Nick Chiarkas
Judy Olingy
Author Nick Chiarkas.
Nick Chiarkas
Doug Moe will interrogate Madison-area author Nick Chiarkas, a former New York City cop and Wisconsin state public defender who now writes violent yet witty crime fiction. His novels take place in the hostile housing projects of Lower Manhattan where he grew up, and his 2015 debut, Weepers, nabbed seven book awards. Weepers introduced readers to powerful crime boss Nunzio Sabino, and Nunzio’s Way — the new standalone sequel — transports them to the beginning of the Kennedy era as an unlikely assassin sets her sights on Nunzio.
media release: Nick Chiarkas grew up in the Al Smith housing projects in the Two Bridges neighborhood on Manhattan’s Lower East Side. When he was in the fourth grade his mother was told by the principal of PS-1 that, “Nick was unlikely ever to complete high school, so you must steer him toward a simple and secure vocation.”
Instead, Nick became a writer, with a few stops along the way: a U.S. Army Paratrooper (101st Airborne Division); a New York City Police Officer; the Deputy Chief Counsel for the U.S. Senate Permanent Subcommittee on Investigations; the Deputy Chief Counsel and Research Director for the President’s Commission on Organized Crime; and the Director of the Wisconsin State Public Defender Agency.
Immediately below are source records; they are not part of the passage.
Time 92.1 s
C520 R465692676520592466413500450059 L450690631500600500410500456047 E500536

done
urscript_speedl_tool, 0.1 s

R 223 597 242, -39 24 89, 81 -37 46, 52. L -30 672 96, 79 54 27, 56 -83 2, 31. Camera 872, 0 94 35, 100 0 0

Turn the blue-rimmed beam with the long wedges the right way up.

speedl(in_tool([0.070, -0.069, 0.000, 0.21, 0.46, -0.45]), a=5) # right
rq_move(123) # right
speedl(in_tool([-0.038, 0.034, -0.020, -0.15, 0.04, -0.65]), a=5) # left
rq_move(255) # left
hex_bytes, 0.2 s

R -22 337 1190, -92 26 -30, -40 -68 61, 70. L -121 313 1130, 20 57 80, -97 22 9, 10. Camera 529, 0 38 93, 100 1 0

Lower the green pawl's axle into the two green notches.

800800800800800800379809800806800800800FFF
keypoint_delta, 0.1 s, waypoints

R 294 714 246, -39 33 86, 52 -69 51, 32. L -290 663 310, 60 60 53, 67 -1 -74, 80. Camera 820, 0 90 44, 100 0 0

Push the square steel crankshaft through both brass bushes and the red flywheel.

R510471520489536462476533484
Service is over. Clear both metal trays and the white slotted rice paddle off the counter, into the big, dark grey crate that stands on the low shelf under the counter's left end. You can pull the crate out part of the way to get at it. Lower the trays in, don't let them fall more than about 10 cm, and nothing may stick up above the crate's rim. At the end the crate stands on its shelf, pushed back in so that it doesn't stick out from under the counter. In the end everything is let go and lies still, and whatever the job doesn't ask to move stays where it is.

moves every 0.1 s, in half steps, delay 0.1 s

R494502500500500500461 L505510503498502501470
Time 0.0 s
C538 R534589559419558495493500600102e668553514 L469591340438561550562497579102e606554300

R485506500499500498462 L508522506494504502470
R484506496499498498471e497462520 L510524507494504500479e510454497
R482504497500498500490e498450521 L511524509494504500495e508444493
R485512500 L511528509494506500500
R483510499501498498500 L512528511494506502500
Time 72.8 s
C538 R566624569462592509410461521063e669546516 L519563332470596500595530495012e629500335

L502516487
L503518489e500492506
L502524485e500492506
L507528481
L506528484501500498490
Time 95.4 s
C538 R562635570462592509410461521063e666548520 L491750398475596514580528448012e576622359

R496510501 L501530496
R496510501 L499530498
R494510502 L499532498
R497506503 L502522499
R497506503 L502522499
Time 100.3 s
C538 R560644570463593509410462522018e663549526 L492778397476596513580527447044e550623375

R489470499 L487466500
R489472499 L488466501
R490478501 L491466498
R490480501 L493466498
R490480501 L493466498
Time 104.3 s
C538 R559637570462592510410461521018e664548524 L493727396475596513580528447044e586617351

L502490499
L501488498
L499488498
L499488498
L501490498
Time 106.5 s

On the way he picked up a Doctorate from Columbia University; a Law Degree from Temple University; and was a Pickett Fellow at Harvard.
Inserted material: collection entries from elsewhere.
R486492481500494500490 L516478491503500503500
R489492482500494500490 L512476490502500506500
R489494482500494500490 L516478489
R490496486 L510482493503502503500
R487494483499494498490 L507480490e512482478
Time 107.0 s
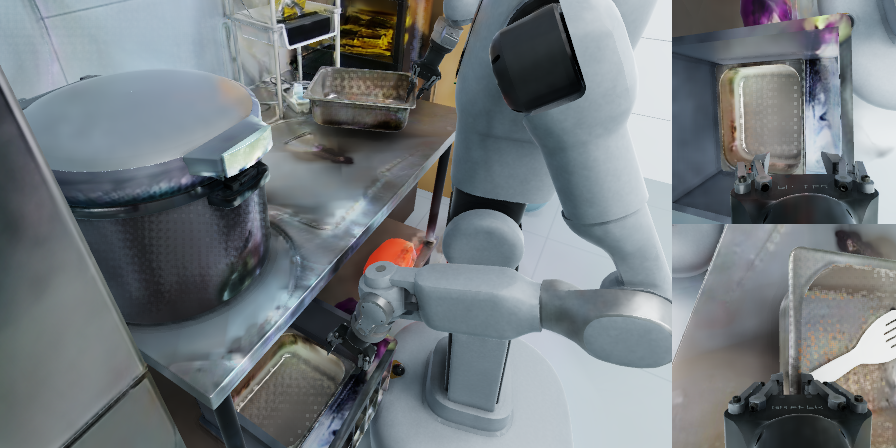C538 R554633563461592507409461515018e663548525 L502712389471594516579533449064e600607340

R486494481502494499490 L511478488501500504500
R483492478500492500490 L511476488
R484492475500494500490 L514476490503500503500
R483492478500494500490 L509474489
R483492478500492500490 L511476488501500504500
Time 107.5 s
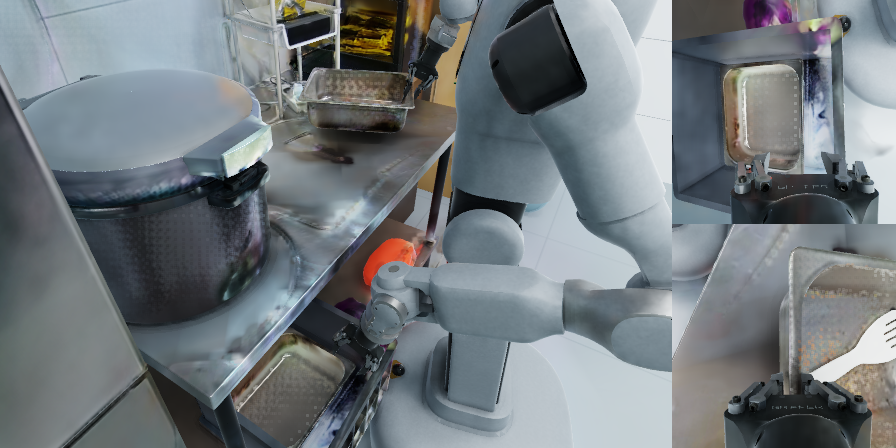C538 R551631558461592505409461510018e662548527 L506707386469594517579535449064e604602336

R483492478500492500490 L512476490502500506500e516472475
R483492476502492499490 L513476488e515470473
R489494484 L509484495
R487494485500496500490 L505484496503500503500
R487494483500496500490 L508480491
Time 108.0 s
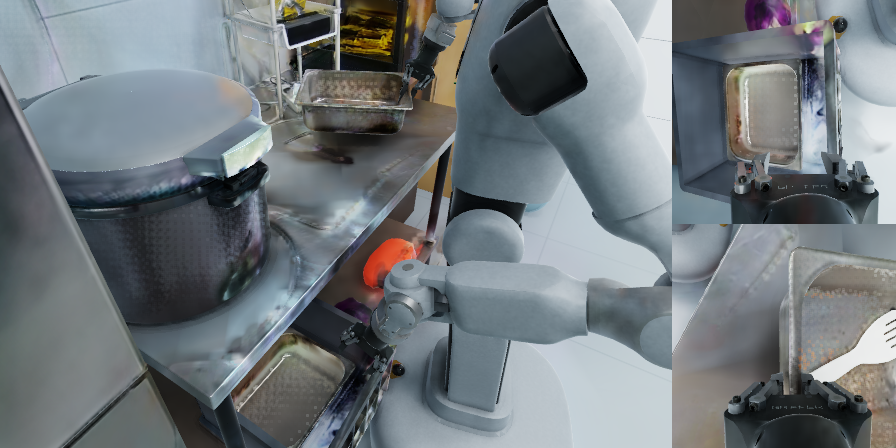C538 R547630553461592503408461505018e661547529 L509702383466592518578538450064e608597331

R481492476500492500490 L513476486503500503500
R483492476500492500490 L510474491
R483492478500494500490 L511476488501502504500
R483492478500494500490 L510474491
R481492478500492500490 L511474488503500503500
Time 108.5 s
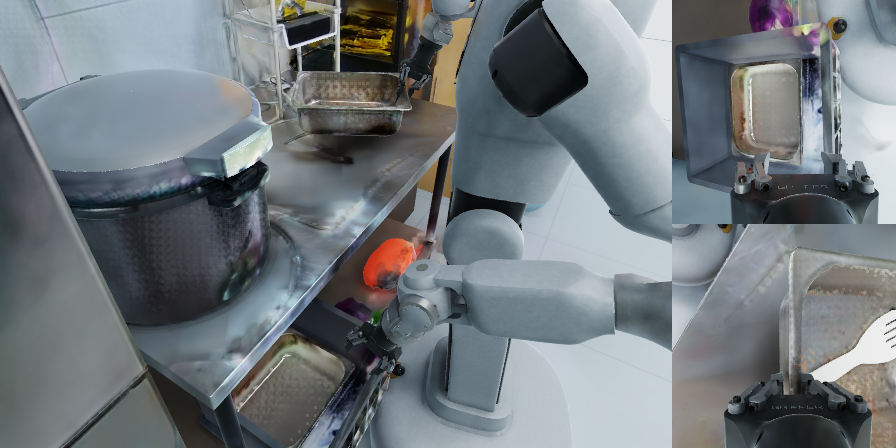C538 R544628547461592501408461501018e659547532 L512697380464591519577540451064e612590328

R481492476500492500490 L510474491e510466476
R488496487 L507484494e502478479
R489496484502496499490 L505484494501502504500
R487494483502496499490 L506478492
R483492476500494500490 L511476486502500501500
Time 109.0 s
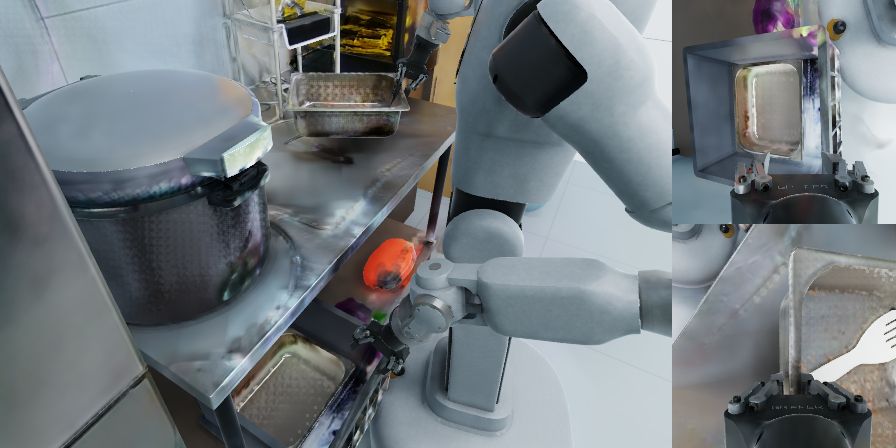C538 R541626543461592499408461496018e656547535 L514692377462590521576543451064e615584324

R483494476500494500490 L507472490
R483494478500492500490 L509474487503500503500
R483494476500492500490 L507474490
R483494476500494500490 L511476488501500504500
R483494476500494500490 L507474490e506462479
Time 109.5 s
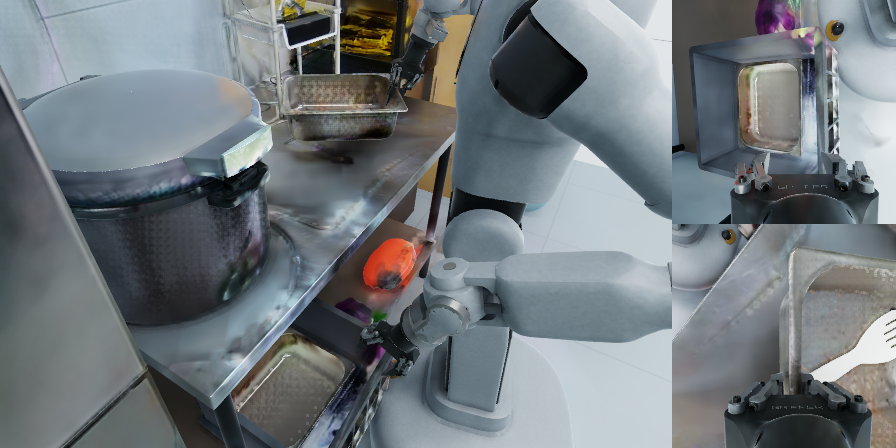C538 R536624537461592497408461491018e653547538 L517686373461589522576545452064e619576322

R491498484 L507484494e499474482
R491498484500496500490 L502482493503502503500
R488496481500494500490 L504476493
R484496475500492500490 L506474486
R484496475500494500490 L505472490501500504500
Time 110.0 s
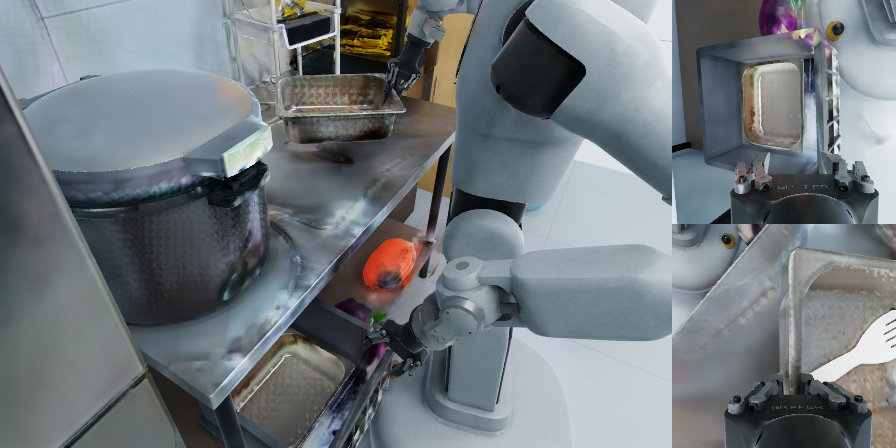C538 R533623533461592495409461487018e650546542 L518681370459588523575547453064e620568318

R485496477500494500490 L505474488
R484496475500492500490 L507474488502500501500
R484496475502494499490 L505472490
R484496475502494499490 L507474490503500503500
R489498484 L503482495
How many mothers are told that their children are hopeless? How many kids with potential simply surrender to despair? That’s why Nick wrote Weepers and Nunzio’s Way — for them.
About the book:
Nunzio drifted back to his childhood there on the Lower East Side. The narrow, trash-lined streets and alleys weaved together decaying brownstone tenements with common toilets—one per floor. Alone at ten years old after his mother died, he learned to survive in one of the most notorious neighborhoods in the city. He shoveled coal and guarded the produce stored there by the ships docked off South Street, to pay for living in the cellar at 57 Canon Street. After school, Nunzio mostly walked the streets. He recalled the putrid smell of decomposing cats and dogs covered with a trembling blanket of insects, rats, and things he didn’t recognize. And lying in the gutter against the sidewalk on Pike Street was a horse, with old and fresh whip wounds, shrouded in a cloak of flying and crawling insects. Only three years later at the ripe age of thirteen Nunzio killed his first man, a hulking longshoreman people called “the bear.” His life and the lives of four of his friends changed forever. Plenty of other horrors and hardships confronted him throughout his life, but when he closed his eyes, Nunzio saw the horse.